Two days after the state asked a Newton County judge to force a temporary shutdown of the plant, U.S. Rep. Jody Hice has called on Becton, Dickinson and Co. to suspend operations in Covington.
Georgia Attorney General Chris Carr on Monday filed a request for a temporary restraining order that would stop BD from operating its medical device sterilization plant in Covington due to an alleged violation of the state Air Quality Act.
The company is accused of allowing 54.5 pounds of ethylene oxide into the atmosphere between Sept. 15-22. The state is claiming a lack of diligence and prolonged operator error by the New Jersey-based company.

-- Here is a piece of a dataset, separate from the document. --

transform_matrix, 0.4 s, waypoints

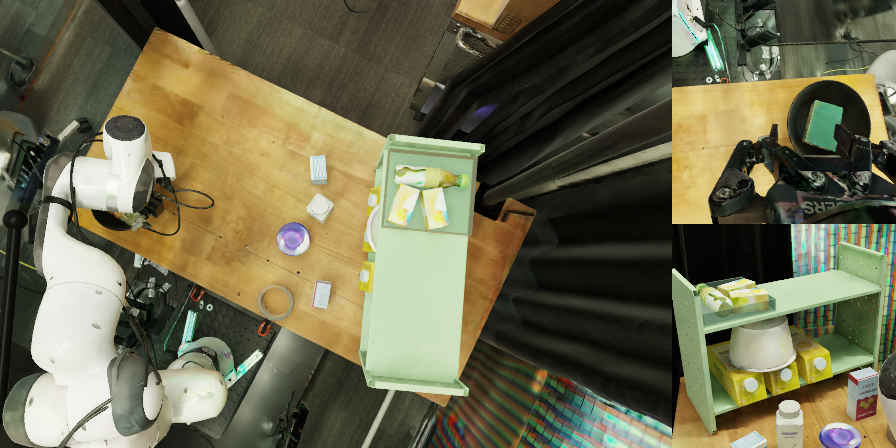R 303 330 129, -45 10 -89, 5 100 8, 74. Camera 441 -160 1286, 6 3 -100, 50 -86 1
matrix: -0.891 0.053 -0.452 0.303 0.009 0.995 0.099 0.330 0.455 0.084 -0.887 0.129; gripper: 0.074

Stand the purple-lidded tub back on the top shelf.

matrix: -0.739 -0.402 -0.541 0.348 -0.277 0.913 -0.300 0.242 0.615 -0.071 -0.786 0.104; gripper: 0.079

Nadgey Louis-Charles, a spokesperson for Hice, said he’s urged the federal Environmental Protection Agency to release updated regulations for sterilization facilities like the Covington BD plant that use ethylene oxide, also known as EtO.
“These new regulations are long overdue, and Congressman Hice will continue to press the EPA to carry out its duty to regulate EtO through proper methods,” Louis-Charles said in an exclusive statement to The Walton Tribune and The Covington News.
“Unfortunately, the agency’s actions to fulfill this responsibility have been underwhelming to this point.”
Hice, who is in Washington, said the EtO leak was far larger than the company first reported.
Louis-Charles said the congressman’s request was “in the best interest of the community … while efforts are made to ensure the safety of the company’s employees and the public.”
She noted the complaint filed by Georgia Gov. Brian Kemp and the state Environmental Protection Division, a move the company said was unnecessary.
“Congressman Hice applauds Gov. Kemp’s work to protect Georgians, and he joins the governor in petitioning BD to operate in good faith by engaging in transparent and safe practices at its Covington plant for the good of the community and the state.”
Hice, a Republican from Greensboro, represents eastern Newton County.